Court Opinions: Colorado Court of Appeals Opinions for Nov. 2

Editor’s Note: Law Week Colorado edits court opinion summaries for style and, when necessary, length.

Colorado Sun v. Brubaker


This case involves a dispute under the Colorado Open Records Act. The Colorado Sun and 9News requested records under CORA from Amanda Brubaker, the records custodian for the Colorado Department of Human Services, showing the total number of child abuse reports received over a three-year period from certain residential childcare facilities in Colorado. DHS denied the requests, citing a provision of the Colorado Children’s Code that prohibits disclosure, subject to statutorily enumerated exceptions, of child abuse reports as well as “the name and address of any child, family, or informant or any other identifying information contained in such reports.” According to DHS, disclosure of the aggregated information would necessarily reveal the address of a child or informant contained in a child abuse report, as the requests were linked to specific addresses — the address of each residential care facility.

On judicial review of DHS’s denial, the district court entered judgment in favor of DHS, and the media organizations appealed.

The appeals court needed to determine whether section 19-1-307(1)(a) of the state’s revised statutes prohibits, under all circumstances, the disclosure of any address contained in a child abuse report or whether the statute prohibits disclosure of an address only when the address constitutes “identifying information” — information that could lead to the identification of a particular child, family or informant.

The Colorado Court of Appeals concluded the statute is ambiguous. To break the impasse, it turned to the legislative history of section 19-1-307(1)(a) and the possible consequences of adopting either construction. In its view, the evolution of the statutory provision at issue demonstrates the General Assembly intended to keep confidential only information that could reveal a person’s or family’s identity, and the possible consequences of adopting either interpretation reinforces this conclusion. The appeals court adopted the media organizations’ interpretation of the statute.

As a result, the Court of Appeals reversed the district court’s judgment and remanded the case for further proceedings.

On remand, the district court must determine whether, in light of the opinion, the requested records would disclose “identifying information” of a child, family or informant associated with a child abuse or neglect report.

Judge Neeti Pawar dissented.

“According to the majority, section 19-1-307(1)(a), C.R.S. 2023, is ambiguous because there are two reasonable ways to read it. I think there is only one,” wrote Pawar. “In my view, the only reasonable reading is that names and addresses in child abuse reports are always confidential and protected from disclosure. I would therefore affirm the district court’s ruling based on the plain language of the statute without resorting to additional aids of statutory interpretation.”

People v. Salazar

Adrian Salazar appealed his conviction of several offenses based on his sexual abuse of two children. Among other offenses, he was convicted of multiple counts of sexual assault on a child by one in a position of trust. On appeal, Salazar contended the trial court’s jury instructions were erroneous because they failed to apply the culpable mental state of this offense to the element he occupied a position of trust with respect to the children. 

The Colorado Court of Appeals disagreed and held the culpable mental state doesn’t apply to the position of trust element. Because the appeals court rejected Salazar’s other challenges to the judgment, it affirmed.

After evaluation, the appeals court also concluded the prosecutor’s conduct “[didn’t] warrant the drastic remedy of reversal under the plain error standard.”

Rudnicki v. Bianco

Peter Bianco appealed the district court’s entry of judgment on the jury’s award of damages for pre-majority medical expenses to Alexander Rudnicki. Bianco contended the court erred by awarding prefiling, prejudgment interest on those damages from the date Rudnicki was born (the date of injury) rather than the date the Colorado Supreme Court determined he was entitled to recover such expenses in Rudnicki v. Bianco; and resulting in a total award in excess of the $1 million damages limitation under the Health Care Availability Act in section 13-64-302(1)(b) of the state’s revised statutes.

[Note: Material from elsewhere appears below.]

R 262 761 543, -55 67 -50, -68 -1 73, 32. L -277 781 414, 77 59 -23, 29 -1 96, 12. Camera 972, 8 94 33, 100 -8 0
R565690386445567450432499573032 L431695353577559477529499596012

Bianco contended because Rudnicki wasn’t entitled to recover his pre-majority medical expenses as a measure of damages until Rudnicki abolished the common law rule precluding such recovery, interest should accrue from the date of the Colorado Supreme Court’s ruling rather than from the date of Rudnicki’s birth. 

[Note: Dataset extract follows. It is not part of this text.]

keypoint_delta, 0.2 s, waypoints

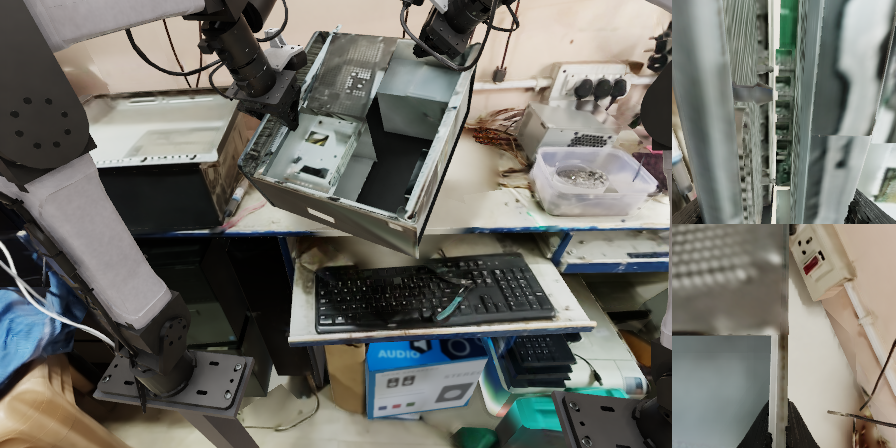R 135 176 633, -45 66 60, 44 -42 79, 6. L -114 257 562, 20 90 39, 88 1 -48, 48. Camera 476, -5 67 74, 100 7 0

Based on the plain language of sections 13-21-101(1) and 13-80-108(1), the Colorado Court of Appeals concluded Rudnicki is entitled to collect prefiling, prejudgment interest on his pre-majority medical expenses from the date his cause of action accrued, which was the date of his birth.

According to the opinion, the appeals court generally agreed with the rationale of Scholle v. Ehrichs, which held “prefiling, prejudgment interest is part of ‘damages’ capped under the HCAA, subject to being uncapped upon a showing of good cause and unfairness.” Prefiling, prejudgment interest on Rudnicki’s pre-majority medical expenses is a part of his past and future economic damages. The district court found the requisite good cause and unfairness to award past and future economic damages exceeding the HCAA damages limitation. 

The appeals court concluded Rudnicki was entitled to prefiling, prejudgment interest on his pre-majority medical expenses from the date of his birth, without limitation.